Left alone among the little mahogany tables of Gustard’s, where the scent of cake and of orange-flower water made happy all the air, Barbara had sat for some minutes, her eyes cast down – as a child from whom a toy has been taken contemplates the ground, not knowing precisely what she is feeling. Then, paying one of the middle-aged females, she went out into the Square. There a German band was playing Delibes’ Coppelia; and the murdered tune came haunting her, a very ghost of incongruity.

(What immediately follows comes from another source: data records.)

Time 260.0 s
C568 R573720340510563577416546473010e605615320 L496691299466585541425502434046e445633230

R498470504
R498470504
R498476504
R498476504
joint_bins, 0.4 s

She went straight back to Valleys House. In the room where three hours ago she had been left alone after lunch with Harbinger, her sister was seated in the window, looking decidedly upset. In fact, Agatha had just spent an awkward hour. Chancing, with little Ann, into that confectioner’s where she could best obtain a particularly gummy sweet which she believed wholesome for her children, she had been engaged in purchasing a pound, when looking down, she perceived Ann standing stock-still, with her sudden little nose pointed down the shop, and her mouth opening; glancing in the direction of those frank, enquiring eyes, Agatha saw to her amazement her sister, and a man whom she recognized as Courtier. With a readiness which did her complete credit, she placed a sweet in Ann’s mouth, and saying to the middle-aged female: “Then you’ll send those, please. Come, Ann!” went out. Shocks never coming singly, she had no sooner reached home, than from her father she learned of the development of Miltoun’s love affair. When Barbara returned, she was sitting, unfeignedly disturbed and grieved; unable to decide whether or no she ought to divulge what she herself had seen, but withal buoyed-up by that peculiar indignation of the essentially domestic woman, whose ideals have been outraged.

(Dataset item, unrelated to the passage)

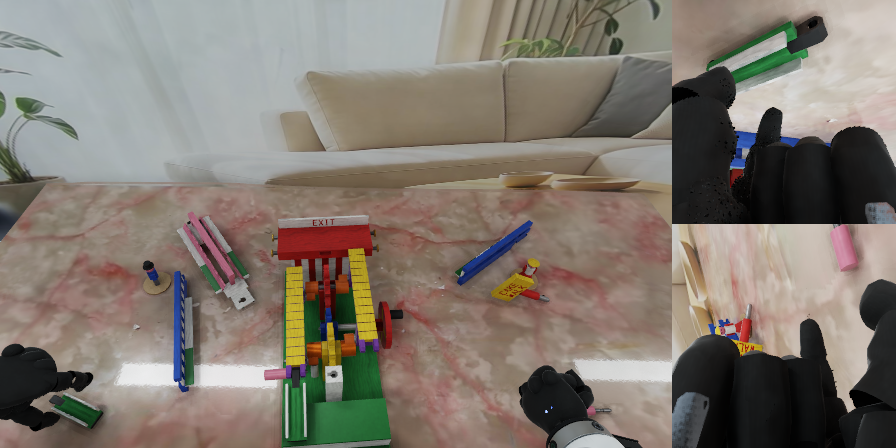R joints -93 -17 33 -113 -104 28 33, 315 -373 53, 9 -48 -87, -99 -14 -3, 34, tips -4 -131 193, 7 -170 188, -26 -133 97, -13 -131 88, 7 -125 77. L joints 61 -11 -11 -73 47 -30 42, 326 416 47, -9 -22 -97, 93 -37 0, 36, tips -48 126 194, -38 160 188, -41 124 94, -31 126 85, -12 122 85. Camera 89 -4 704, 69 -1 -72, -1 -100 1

Judging at once from the expression of her face that she must have heard the news of Miltoun, Barbara said:
“Well, my dear Angel, any lecture for me?”
Agatha answered coldly:
“I think you were quite mad to take Mrs. Noel to him.”
“The whole duty of woman,” murmured Barbara, “includes a little madness.”
Agatha looked at her in silence.
“I can’t make you out,” she said at last; “you’re not a fool!”
“Only a knave.”
“You may think it right to joke over the ruin of Miltoun’s life,” murmured Agatha; “I don’t.”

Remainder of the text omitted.